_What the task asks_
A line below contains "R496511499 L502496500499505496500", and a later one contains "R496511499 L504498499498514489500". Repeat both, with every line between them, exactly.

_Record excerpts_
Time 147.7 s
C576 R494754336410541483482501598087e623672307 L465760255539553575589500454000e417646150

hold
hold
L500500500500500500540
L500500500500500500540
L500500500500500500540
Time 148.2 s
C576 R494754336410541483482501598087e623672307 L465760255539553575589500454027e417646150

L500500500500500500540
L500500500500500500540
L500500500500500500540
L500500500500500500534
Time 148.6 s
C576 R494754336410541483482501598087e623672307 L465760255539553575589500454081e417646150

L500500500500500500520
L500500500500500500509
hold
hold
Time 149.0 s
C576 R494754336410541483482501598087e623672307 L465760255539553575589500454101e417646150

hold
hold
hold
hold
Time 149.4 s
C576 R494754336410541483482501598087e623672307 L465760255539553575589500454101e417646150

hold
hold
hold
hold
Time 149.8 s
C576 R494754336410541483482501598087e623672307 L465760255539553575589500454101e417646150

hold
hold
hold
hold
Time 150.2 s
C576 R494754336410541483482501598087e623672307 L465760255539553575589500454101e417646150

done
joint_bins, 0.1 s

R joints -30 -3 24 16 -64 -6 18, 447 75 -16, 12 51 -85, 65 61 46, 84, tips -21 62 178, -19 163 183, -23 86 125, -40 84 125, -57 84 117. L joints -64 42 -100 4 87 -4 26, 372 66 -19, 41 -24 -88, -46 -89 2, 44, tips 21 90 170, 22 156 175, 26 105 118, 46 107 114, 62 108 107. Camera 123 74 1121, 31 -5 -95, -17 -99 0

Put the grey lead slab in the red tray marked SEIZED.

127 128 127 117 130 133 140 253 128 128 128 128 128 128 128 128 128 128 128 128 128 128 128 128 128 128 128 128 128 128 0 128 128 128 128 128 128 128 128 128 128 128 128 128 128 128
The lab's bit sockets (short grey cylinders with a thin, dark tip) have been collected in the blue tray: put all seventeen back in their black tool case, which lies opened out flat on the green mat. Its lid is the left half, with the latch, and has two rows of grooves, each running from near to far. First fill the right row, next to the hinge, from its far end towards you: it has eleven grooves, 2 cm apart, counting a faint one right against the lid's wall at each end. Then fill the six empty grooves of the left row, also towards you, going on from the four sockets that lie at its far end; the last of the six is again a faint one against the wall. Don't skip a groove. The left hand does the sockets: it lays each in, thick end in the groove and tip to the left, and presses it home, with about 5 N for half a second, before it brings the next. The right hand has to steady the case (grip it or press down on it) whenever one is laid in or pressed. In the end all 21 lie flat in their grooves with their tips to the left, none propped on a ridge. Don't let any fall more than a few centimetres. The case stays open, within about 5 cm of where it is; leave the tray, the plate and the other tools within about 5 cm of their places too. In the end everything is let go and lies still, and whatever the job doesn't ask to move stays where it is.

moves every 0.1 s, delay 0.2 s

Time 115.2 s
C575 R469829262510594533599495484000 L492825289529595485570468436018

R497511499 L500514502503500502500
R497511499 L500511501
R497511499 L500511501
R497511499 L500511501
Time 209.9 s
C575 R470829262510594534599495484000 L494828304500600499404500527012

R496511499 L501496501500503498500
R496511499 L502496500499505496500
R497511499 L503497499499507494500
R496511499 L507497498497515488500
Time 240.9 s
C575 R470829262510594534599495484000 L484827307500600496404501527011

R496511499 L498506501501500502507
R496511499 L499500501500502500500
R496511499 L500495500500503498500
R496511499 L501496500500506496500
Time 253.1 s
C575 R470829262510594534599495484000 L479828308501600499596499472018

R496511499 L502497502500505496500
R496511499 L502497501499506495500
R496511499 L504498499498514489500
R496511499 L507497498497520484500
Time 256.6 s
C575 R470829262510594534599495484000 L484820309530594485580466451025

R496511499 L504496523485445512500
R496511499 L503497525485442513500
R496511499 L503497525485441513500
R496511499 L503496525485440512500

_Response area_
R496511499 L502496500499505496500
R497511499 L503497499499507494500
R496511499 L507497498497515488500
Time 240.9 s
C575 R470829262510594534599495484000 L484827307500600496404501527011

R496511499 L498506501501500502507
R496511499 L499500501500502500500
R496511499 L500495500500503498500
R496511499 L501496500500506496500
Time 253.1 s
C575 R470829262510594534599495484000 L479828308501600499596499472018

R496511499 L502497502500505496500
R496511499 L502497501499506495500
R496511499 L504498499498514489500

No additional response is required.